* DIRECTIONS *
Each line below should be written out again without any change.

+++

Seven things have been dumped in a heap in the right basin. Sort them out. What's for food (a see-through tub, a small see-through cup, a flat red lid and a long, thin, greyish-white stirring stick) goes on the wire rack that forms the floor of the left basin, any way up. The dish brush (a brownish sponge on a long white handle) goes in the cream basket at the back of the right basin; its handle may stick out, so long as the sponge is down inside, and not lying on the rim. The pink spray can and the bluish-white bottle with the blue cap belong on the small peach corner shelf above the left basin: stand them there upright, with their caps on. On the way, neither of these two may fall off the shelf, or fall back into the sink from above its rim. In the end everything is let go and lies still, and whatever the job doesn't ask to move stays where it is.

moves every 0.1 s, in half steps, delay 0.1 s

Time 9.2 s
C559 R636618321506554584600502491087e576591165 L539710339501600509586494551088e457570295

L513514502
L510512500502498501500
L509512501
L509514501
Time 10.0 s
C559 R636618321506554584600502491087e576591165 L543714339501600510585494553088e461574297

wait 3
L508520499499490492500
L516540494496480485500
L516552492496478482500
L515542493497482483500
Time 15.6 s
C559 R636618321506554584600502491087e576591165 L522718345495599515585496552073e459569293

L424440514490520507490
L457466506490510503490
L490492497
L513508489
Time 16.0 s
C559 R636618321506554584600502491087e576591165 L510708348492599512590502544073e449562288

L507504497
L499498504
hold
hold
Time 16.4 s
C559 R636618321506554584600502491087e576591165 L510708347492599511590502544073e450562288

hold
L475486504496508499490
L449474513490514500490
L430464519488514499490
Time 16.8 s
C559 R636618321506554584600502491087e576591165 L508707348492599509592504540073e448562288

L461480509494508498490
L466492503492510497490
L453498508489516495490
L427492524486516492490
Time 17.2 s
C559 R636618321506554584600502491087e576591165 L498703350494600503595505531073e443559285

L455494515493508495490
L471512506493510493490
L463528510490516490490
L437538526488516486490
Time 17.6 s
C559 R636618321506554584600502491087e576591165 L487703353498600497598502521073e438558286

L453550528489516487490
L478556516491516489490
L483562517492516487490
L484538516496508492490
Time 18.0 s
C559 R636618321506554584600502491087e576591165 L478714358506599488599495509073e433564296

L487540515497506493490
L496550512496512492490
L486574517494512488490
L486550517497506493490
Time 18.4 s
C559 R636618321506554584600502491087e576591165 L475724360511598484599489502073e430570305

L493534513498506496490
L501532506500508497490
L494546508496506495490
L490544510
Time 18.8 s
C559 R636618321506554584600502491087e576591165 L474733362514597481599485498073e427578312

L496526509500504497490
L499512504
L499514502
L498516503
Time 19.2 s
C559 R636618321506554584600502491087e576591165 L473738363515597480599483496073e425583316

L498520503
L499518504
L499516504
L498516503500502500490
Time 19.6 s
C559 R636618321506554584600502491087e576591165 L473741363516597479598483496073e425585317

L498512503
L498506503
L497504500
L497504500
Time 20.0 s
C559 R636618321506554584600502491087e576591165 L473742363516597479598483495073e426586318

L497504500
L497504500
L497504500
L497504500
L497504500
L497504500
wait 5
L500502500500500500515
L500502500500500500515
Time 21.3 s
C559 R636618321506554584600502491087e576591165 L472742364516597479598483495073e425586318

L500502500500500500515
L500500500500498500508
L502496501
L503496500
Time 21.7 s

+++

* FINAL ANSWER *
Seven things have been dumped in a heap in the right basin. Sort them out. What's for food (a see-through tub, a small see-through cup, a flat red lid and a long, thin, greyish-white stirring stick) goes on the wire rack that forms the floor of the left basin, any way up. The dish brush (a brownish sponge on a long white handle) goes in the cream basket at the back of the right basin; its handle may stick out, so long as the sponge is down inside, and not lying on the rim. The pink spray can and the bluish-white bottle with the blue cap belong on the small peach corner shelf above the left basin: stand them there upright, with their caps on. On the way, neither of these two may fall off the shelf, or fall back into the sink from above its rim. In the end everything is let go and lies still, and whatever the job doesn't ask to move stays where it is.

moves every 0.1 s, in half steps, delay 0.1 s

Time 9.2 s
C559 R636618321506554584600502491087e576591165 L539710339501600509586494551088e457570295

L513514502
L510512500502498501500
L509512501
L509514501
Time 10.0 s
C559 R636618321506554584600502491087e576591165 L543714339501600510585494553088e461574297

wait 3
L508520499499490492500
L516540494496480485500
L516552492496478482500
L515542493497482483500
Time 15.6 s
C559 R636618321506554584600502491087e576591165 L522718345495599515585496552073e459569293

L424440514490520507490
L457466506490510503490
L490492497
L513508489
Time 16.0 s
C559 R636618321506554584600502491087e576591165 L510708348492599512590502544073e449562288

L507504497
L499498504
hold
hold
Time 16.4 s
C559 R636618321506554584600502491087e576591165 L510708347492599511590502544073e450562288

hold
L475486504496508499490
L449474513490514500490
L430464519488514499490
Time 16.8 s
C559 R636618321506554584600502491087e576591165 L508707348492599509592504540073e448562288

L461480509494508498490
L466492503492510497490
L453498508489516495490
L427492524486516492490
Time 17.2 s
C559 R636618321506554584600502491087e576591165 L498703350494600503595505531073e443559285

L455494515493508495490
L471512506493510493490
L463528510490516490490
L437538526488516486490
Time 17.6 s
C559 R636618321506554584600502491087e576591165 L487703353498600497598502521073e438558286

L453550528489516487490
L478556516491516489490
L483562517492516487490
L484538516496508492490
Time 18.0 s
C559 R636618321506554584600502491087e576591165 L478714358506599488599495509073e433564296

L487540515497506493490
L496550512496512492490
L486574517494512488490
L486550517497506493490
Time 18.4 s
C559 R636618321506554584600502491087e576591165 L475724360511598484599489502073e430570305

L493534513498506496490
L501532506500508497490
L494546508496506495490
L490544510
Time 18.8 s
C559 R636618321506554584600502491087e576591165 L474733362514597481599485498073e427578312

L496526509500504497490
L499512504
L499514502
L498516503
Time 19.2 s
C559 R636618321506554584600502491087e576591165 L473738363515597480599483496073e425583316

L498520503
L499518504
L499516504
L498516503500502500490
Time 19.6 s
C559 R636618321506554584600502491087e576591165 L473741363516597479598483496073e425585317

L498512503
L498506503
L497504500
L497504500
Time 20.0 s
C559 R636618321506554584600502491087e576591165 L473742363516597479598483495073e426586318

L497504500
L497504500
L497504500
L497504500
L497504500
L497504500
wait 5
L500502500500500500515
L500502500500500500515
Time 21.3 s
C559 R636618321506554584600502491087e576591165 L472742364516597479598483495073e425586318

L500502500500500500515
L500500500500498500508
L502496501
L503496500
Time 21.7 s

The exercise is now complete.